Finally, extracellular annexin A2 enhances tumor metastasis. Annexin A2 is associated with metastasis in triple negative breast cancer cells⁵³. To spread beyond the primary tumor, tumor cells must degrade the extracellular matrix. Enhanced extracellular matrix degradation can be driven by plasminogen activation by extracellular A2tet⁵⁰ (Fig 3). Extracellular Hsp90α increases annexin A2 at the cell surface that upregulates this cascade of events associated with ECM degradation⁵⁴. ECM degradation exposes new sites in the ECM that enable cancer cell attachment and metastasis⁵⁴. Thus, annexin A2 overexpression promotes tumor spread.

Therapeutic potential of Annexin A2

Due to the wide range of diseases in which annexin A2 is involved, targeting annexin A2 is expected to reduce multiple diseases. One application is the addition of recombinant annexin A2 to reduce cardiovascular disease. Annexin A2 improved ischemic stroke treatment in mouse models’ hearts⁵⁵. Annexin A2 amplified tPA and reduced the effective thrombolytic dose of tPA, resulting in less hemorrhage and brain infarction⁵⁵. Treatment with recombinant annexin A2 also reduced thrombus formation in rat middle cerebral arteries⁵⁶. Similarly, annexin A2 treatment reduced detrimental neurological outcomes, including neurological cell death and neuroinflammation after traumatic brain injury⁵⁷. In contrast, inhibition of annexin A2-mediated inflammation may be a novel therapeutic avenue for treating muscle loss in dysferlinopathy³⁷. Thus, annexin A2 is a potential therapeutic for treating muscular dystrophy and cardiovascular diseases.

A2 represents a potential biomarker and therapeutic target to reduce cancer metastasis.
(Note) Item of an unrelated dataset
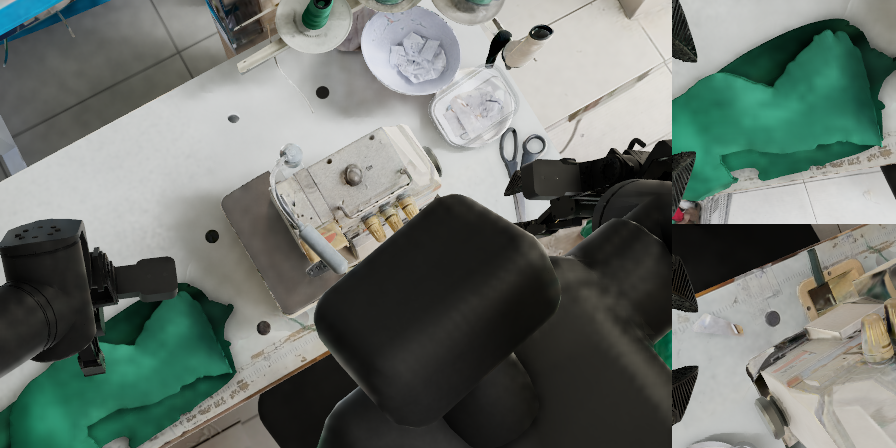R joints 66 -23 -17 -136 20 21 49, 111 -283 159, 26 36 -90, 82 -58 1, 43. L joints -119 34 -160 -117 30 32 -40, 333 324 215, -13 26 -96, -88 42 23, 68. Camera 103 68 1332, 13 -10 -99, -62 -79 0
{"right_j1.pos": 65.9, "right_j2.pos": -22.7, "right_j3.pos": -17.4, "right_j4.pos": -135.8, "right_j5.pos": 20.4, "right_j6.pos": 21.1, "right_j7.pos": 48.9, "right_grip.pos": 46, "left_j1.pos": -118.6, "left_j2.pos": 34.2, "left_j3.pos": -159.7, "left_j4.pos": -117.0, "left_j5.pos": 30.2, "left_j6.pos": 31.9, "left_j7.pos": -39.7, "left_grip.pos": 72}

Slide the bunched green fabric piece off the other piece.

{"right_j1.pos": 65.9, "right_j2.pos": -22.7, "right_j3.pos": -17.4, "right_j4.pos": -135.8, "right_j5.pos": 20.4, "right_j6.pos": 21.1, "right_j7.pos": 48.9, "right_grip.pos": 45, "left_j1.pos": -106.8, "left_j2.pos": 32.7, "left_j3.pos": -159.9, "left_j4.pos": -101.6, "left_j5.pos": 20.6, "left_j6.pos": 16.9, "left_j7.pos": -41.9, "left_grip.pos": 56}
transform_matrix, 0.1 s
The rationale is that high annexin A2 levels will promote increased vascularization and repair while reducing apoptosis. Annexin A2 is proposed as a predictive biomarker for chemotherapy responsiveness in aggressive triple-negative breast cancer cells⁵⁰. Esophageal cancer patients with high annexin A2 in extracellular vesicles were more responsive to neoadjuvant chemotherapy⁵⁸. This suggests annexin A2 serves as a potential biomarker for future cancer treatment. Mechanistically, annexin A2 can bind to ICAM-3 on dendritic cells to suppress DC-SIGN signaling, enhancing tumor immune escape⁵⁸. Anti-annexin A2 antibodies suppressed metastasis in a mouse model of pancreatic ductal adenocarcinoma¹⁸. Antibodies targeting the annexin A2 N-terminus prevent the production of plasmin and, therefore, block the growth and expansion of cancer cells. This suggests that annexin A2 represents a cancer target.
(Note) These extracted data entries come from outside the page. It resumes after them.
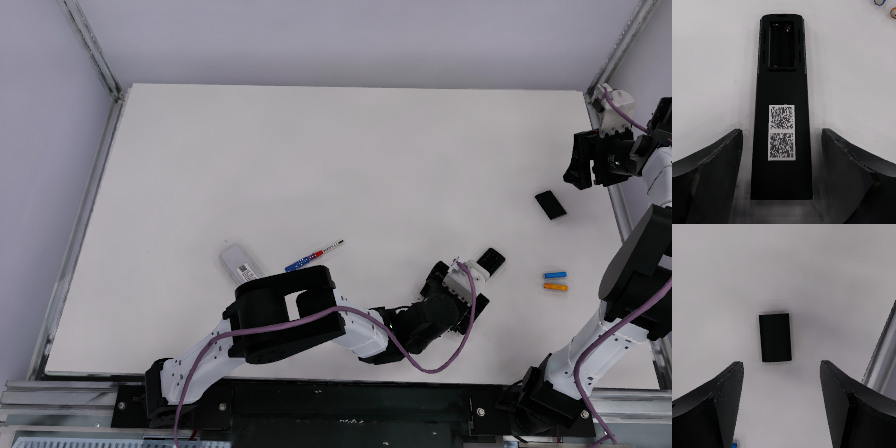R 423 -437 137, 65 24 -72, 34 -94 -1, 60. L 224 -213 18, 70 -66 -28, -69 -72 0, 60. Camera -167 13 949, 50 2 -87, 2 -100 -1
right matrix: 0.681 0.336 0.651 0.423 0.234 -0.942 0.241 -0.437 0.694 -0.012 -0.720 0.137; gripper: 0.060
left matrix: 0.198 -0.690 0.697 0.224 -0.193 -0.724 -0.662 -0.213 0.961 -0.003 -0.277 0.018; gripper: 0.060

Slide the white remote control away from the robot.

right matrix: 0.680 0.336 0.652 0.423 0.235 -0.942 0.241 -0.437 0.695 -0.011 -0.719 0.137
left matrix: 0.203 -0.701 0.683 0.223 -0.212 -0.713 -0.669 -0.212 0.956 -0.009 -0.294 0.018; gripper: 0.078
The challenge of using annexin A2 as a therapeutic treatment for cancer is the selectivity to only target cancer cells or targeting specific regions on annexin A2 to prevent full knockdown. The versatile nature of annexin A2 provides the protein with beneficial functions until hijacked. Knocking down the whole protein could be detrimental to normal growth, proliferation, and repair of noncancerous cells. Since overexpressed annexin A2 is linked to the multidrug resistance and resilience of cancer cells, annexin A2 can serve as a therapeutic target to downregulate the inhibition of apoptosis, and the promotion of growth and repair taking place by aberrantly expressed annexin A2⁵⁰. As a result, partial knockdown of annexin A2, or targeting annexin A2 interactions may be needed to preserve beneficial annexin A2 function, while blocking detrimental functions of annexin A2. Consequently, post-translational modifications of annexin A2 have been targeted. Angiostatin blocks the binding site of plasminogen on annexin A2, which inhibits the conversion of plasminogen into plasmin⁵⁹. Tyrosine kinases that phosphorylate annexin A2 represent another target for controlling overexpressed annexin A2 in cancer cells (Fig. 3).
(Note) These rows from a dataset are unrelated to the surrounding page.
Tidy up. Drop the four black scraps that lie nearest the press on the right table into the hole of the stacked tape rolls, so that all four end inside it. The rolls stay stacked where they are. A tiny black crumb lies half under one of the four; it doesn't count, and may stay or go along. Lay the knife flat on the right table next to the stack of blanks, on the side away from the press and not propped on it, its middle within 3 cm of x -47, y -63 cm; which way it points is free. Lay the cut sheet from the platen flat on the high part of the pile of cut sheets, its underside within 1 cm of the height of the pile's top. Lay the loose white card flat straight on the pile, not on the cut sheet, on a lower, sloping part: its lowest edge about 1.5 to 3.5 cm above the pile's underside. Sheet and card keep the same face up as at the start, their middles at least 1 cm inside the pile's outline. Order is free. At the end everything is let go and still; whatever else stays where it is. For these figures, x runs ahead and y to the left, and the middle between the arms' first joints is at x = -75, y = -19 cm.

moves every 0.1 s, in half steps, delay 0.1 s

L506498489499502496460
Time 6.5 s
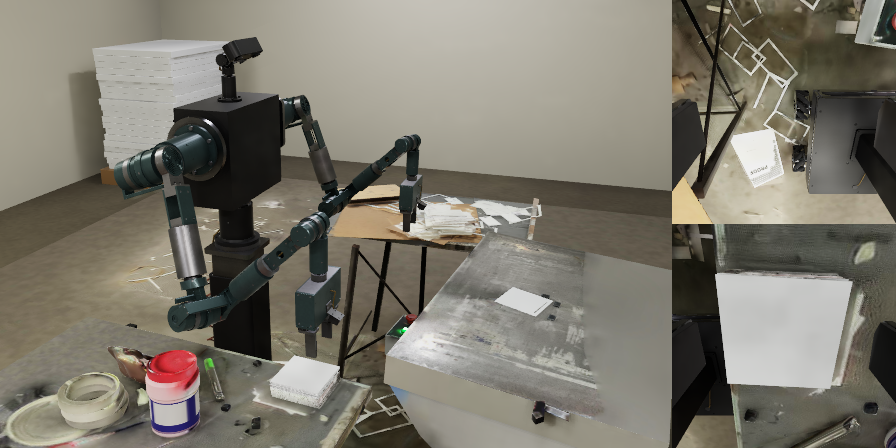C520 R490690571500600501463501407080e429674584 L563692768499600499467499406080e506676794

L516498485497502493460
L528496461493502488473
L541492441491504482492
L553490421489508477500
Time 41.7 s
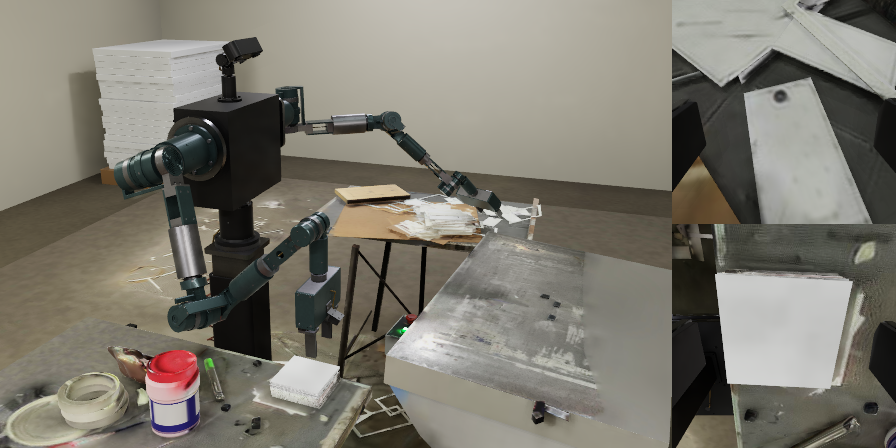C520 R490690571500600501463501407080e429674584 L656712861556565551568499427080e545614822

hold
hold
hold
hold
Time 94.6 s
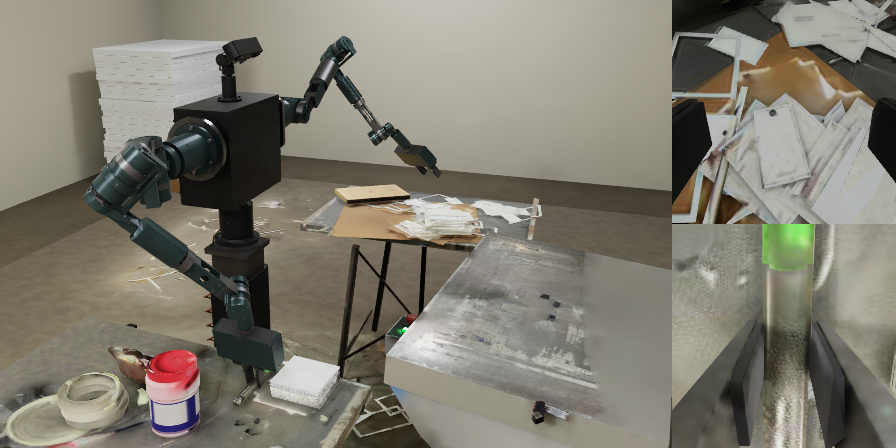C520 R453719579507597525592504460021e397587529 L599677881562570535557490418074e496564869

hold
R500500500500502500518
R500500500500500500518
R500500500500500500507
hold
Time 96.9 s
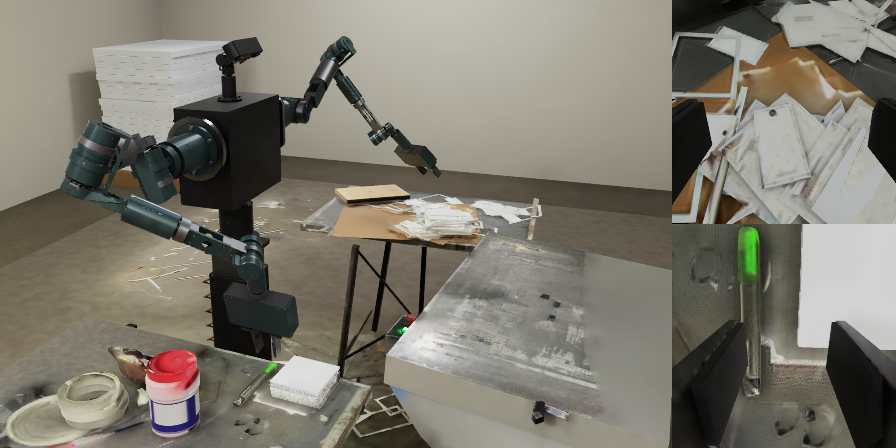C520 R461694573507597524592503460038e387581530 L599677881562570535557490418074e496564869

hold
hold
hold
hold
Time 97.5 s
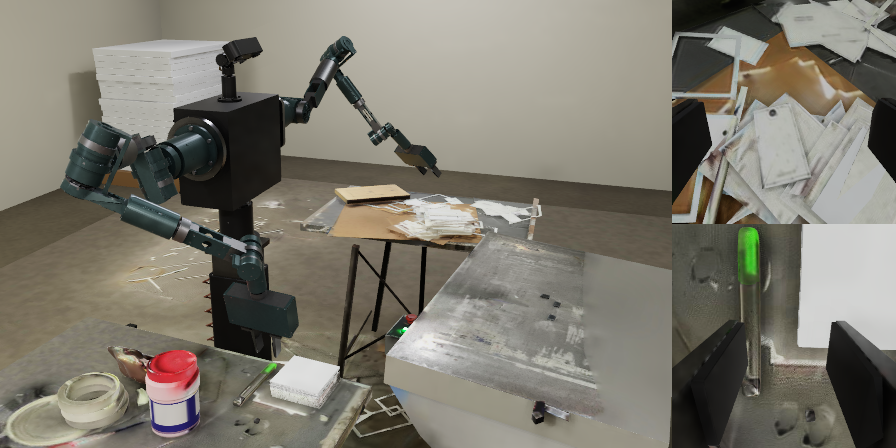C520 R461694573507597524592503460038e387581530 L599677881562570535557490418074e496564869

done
Demystifying the complex molecular mechanisms driving the balance between intracellular and extracellular functions of annexin A2 and their possible feedback on annexin A2 roles is needed. For instance, identifying the specific post-translational modifications, such as essential phosphorylation sites regulating the recruitment of annexin A2 during membrane repair and disease pathogenesis, represent therapeutic targets. However, further studies are needed to optimize these annexin A2 therapeutic regimens. Future research is needed to better understand the molecular mechanism and balance needed to optimize the therapeutic potentials of intracellular/endogenous and extracellular annexin A2 in muscular dystrophy, cardiomyopathy, and other annexin A2-associated diseases.

Concluding Remarks

Intracellular annexin A2 promotes plasma membrane repair by interacting and coordinating with other repair proteins, which is essential for maintaining cellular integrity and preventing cell death. During membrane damage and repair, annexin A2 escapes into the extracellular space, where it modifies many diseases via extracellular matrix degradation, vascular fibrinolysis, angiogenesis, skeletal mineralization, and cell-cell adhesion (Fig 4). A better understanding of how annexin A2 interacts with membrane repair proteins, and its regulation by post-translational modifications, will enable selective targeting of annexin A2 functions. This understanding will help future studies focused on optimizing the beneficial role of annexin A2 to reduce muscular dystrophy and cardiovascular diseases, without enhancing pro-tumorigenic activities.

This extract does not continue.